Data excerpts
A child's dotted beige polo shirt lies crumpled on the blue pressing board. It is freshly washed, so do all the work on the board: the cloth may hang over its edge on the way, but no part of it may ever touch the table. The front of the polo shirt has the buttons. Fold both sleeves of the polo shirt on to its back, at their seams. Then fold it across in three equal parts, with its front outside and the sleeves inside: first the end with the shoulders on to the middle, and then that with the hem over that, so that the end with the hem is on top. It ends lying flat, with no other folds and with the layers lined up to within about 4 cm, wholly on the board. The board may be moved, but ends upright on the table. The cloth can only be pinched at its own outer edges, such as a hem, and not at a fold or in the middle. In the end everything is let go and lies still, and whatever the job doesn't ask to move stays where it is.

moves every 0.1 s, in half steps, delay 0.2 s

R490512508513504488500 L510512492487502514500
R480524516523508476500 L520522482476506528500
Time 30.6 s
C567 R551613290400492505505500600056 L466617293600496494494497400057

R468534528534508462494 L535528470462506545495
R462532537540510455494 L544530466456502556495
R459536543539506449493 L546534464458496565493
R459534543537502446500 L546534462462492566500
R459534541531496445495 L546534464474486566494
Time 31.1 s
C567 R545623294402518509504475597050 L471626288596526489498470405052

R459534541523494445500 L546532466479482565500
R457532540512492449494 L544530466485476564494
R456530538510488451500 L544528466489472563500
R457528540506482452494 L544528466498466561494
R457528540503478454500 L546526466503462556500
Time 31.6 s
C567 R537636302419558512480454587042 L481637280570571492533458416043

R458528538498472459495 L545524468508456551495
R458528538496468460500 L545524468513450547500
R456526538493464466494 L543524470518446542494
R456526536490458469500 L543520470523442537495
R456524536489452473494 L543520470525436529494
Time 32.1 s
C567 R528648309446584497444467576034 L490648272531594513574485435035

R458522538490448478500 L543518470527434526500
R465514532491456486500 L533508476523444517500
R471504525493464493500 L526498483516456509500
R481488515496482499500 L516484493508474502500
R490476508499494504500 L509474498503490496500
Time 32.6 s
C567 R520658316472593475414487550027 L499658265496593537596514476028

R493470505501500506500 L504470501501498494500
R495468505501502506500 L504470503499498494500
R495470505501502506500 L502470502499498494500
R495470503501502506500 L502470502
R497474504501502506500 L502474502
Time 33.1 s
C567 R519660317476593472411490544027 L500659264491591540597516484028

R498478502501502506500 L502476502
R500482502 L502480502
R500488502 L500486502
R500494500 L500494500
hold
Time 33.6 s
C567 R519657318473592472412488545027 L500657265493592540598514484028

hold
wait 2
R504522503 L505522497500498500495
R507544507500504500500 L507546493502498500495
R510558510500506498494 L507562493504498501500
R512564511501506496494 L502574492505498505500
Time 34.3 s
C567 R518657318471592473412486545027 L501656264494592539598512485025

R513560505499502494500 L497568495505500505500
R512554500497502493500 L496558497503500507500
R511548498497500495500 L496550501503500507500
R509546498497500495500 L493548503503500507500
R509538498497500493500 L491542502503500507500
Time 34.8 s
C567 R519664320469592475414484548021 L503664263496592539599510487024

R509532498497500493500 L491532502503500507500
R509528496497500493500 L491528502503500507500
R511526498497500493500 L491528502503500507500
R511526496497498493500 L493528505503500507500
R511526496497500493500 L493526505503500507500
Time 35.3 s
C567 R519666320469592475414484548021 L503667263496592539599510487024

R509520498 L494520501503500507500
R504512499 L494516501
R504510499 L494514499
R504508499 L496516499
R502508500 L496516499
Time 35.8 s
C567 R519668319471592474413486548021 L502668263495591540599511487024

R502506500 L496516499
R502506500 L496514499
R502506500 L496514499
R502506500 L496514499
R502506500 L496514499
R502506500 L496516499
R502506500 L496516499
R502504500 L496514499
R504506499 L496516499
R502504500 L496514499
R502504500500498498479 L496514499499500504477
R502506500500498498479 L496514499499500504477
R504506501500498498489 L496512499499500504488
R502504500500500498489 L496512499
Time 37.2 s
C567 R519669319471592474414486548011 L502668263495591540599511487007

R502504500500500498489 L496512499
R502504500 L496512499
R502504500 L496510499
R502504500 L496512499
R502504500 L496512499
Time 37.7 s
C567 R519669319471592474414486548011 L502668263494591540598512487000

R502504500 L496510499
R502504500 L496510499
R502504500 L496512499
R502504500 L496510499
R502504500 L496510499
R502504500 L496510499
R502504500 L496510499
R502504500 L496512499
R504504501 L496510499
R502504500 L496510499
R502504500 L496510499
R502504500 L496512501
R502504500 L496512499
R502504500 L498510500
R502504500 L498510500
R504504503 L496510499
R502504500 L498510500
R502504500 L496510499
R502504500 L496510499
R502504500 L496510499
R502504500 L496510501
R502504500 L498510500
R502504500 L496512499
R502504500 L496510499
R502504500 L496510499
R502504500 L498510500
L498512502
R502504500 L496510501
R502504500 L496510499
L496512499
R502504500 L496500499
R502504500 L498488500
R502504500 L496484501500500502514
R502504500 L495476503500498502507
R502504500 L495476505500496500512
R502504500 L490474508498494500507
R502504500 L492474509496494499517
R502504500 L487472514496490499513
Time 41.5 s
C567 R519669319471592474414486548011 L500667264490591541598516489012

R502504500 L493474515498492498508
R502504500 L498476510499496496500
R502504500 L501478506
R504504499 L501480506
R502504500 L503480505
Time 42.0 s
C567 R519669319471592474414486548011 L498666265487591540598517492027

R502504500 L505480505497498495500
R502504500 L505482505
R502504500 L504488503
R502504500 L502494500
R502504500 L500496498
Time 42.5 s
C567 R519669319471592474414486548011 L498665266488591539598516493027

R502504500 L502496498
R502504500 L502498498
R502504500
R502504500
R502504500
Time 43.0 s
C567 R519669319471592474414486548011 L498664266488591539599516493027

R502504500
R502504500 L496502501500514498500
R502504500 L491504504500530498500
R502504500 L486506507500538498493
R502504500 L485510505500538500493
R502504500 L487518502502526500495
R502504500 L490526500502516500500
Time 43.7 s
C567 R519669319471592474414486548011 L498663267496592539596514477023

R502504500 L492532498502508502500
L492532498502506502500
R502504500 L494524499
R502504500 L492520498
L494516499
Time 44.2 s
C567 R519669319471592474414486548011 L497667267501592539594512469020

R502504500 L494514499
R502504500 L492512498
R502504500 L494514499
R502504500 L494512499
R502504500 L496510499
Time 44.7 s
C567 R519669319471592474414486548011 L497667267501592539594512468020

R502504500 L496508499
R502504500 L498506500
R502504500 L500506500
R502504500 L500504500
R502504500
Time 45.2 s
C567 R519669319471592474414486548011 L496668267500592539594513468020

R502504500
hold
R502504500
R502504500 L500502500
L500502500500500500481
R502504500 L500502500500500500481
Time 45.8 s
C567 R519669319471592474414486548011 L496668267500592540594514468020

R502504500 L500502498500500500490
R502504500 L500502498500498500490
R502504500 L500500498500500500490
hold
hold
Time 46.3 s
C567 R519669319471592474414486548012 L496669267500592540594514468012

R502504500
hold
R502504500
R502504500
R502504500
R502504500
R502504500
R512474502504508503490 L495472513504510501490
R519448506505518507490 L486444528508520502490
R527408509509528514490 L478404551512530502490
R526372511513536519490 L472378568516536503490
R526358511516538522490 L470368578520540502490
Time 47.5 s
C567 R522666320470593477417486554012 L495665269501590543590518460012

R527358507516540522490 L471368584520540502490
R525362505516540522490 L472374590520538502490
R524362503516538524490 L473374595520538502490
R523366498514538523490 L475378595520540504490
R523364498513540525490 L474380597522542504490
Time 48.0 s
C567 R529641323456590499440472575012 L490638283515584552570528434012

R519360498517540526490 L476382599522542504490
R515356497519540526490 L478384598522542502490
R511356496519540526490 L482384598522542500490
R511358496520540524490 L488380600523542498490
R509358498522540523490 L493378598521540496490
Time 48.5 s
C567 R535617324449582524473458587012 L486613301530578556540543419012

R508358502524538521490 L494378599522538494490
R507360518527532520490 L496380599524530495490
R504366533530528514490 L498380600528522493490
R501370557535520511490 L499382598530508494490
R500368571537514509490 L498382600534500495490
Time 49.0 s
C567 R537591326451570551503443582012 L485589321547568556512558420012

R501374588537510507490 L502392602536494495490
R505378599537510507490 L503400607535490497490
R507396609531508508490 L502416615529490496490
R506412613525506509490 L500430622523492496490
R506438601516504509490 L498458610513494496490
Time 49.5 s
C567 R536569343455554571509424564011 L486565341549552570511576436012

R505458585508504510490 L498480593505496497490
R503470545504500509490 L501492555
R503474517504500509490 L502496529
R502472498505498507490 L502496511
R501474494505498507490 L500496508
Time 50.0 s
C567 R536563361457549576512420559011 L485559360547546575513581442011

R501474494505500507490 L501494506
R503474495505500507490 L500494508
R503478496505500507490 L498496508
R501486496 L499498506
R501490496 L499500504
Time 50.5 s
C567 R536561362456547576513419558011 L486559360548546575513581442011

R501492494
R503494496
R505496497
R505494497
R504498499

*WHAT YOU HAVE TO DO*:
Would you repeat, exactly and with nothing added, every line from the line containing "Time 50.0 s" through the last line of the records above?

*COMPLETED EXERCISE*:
Time 50.0 s
C567 R536563361457549576512420559011 L485559360547546575513581442011

R501474494505500507490 L501494506
R503474495505500507490 L500494508
R503478496505500507490 L498496508
R501486496 L499498506
R501490496 L499500504
Time 50.5 s
C567 R536561362456547576513419558011 L486559360548546575513581442011

R501492494
R503494496
R505496497
R505494497
R504498499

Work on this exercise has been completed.